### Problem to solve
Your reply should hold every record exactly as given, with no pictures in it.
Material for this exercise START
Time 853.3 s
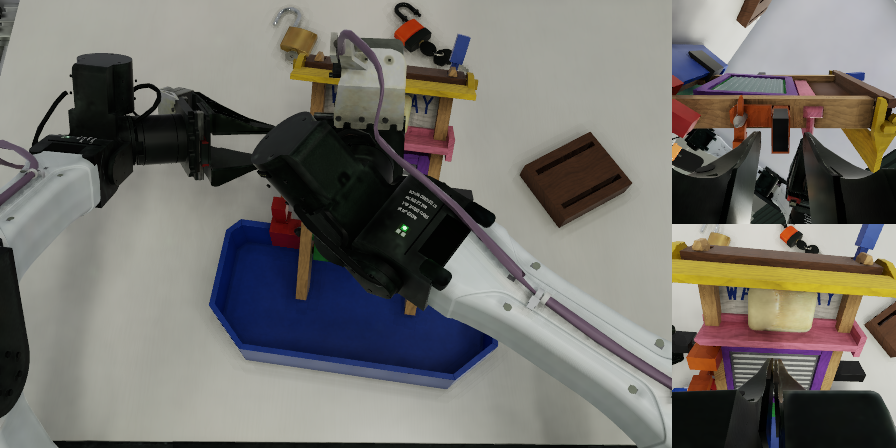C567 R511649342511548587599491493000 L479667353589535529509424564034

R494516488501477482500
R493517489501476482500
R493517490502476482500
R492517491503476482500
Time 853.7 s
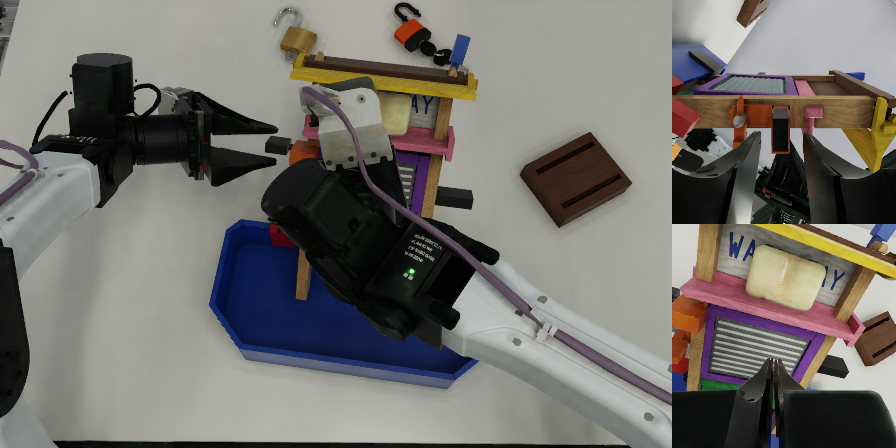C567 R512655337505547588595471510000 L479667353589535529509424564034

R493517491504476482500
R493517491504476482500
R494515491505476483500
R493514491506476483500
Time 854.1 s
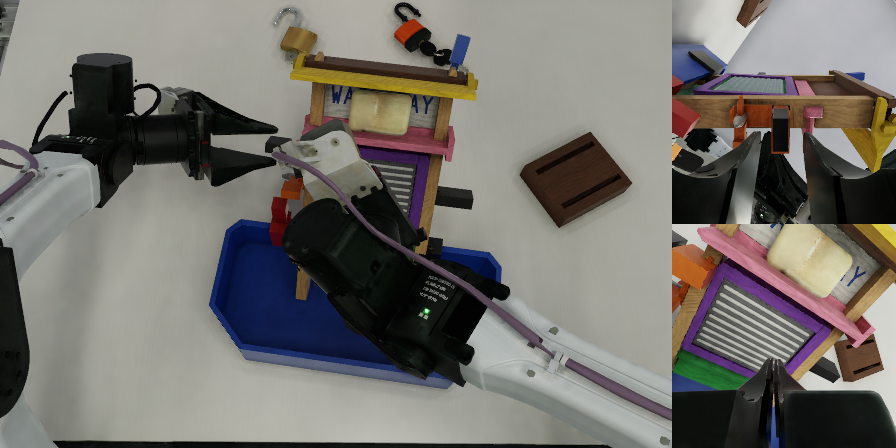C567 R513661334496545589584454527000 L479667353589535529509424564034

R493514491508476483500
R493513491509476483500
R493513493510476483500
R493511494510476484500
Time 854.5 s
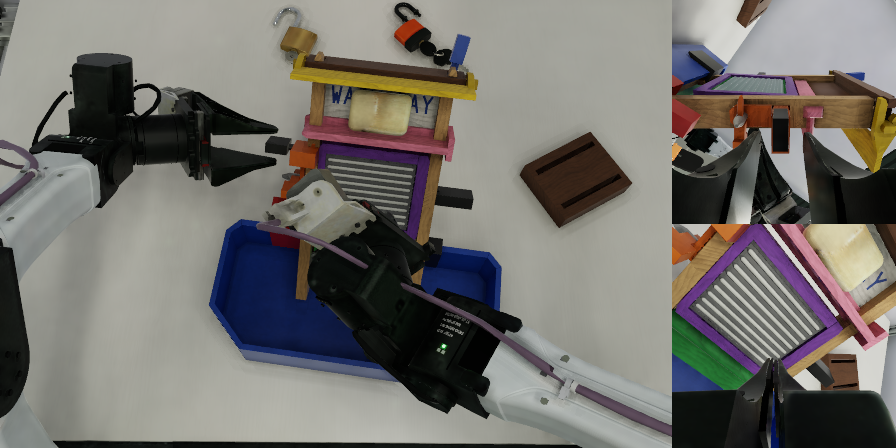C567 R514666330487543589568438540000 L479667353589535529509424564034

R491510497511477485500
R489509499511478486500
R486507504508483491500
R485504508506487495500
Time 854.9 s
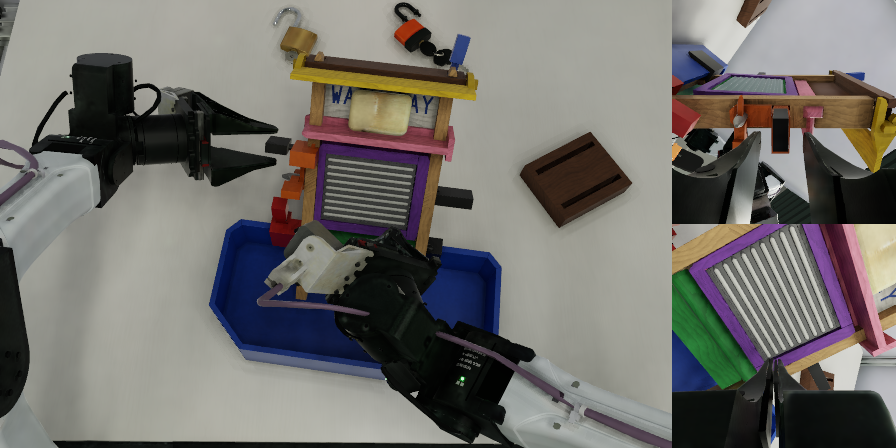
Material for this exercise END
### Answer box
Time 853.3 s
C567 R511649342511548587599491493000 L479667353589535529509424564034

R494516488501477482500
R493517489501476482500
R493517490502476482500
R492517491503476482500
Time 853.7 s
C567 R512655337505547588595471510000 L479667353589535529509424564034

R493517491504476482500
R493517491504476482500
R494515491505476483500
R493514491506476483500
Time 854.1 s
C567 R513661334496545589584454527000 L479667353589535529509424564034

R493514491508476483500
R493513491509476483500
R493513493510476483500
R493511494510476484500
Time 854.5 s
C567 R514666330487543589568438540000 L479667353589535529509424564034

R491510497511477485500
R489509499511478486500
R486507504508483491500
R485504508506487495500
Time 854.9 s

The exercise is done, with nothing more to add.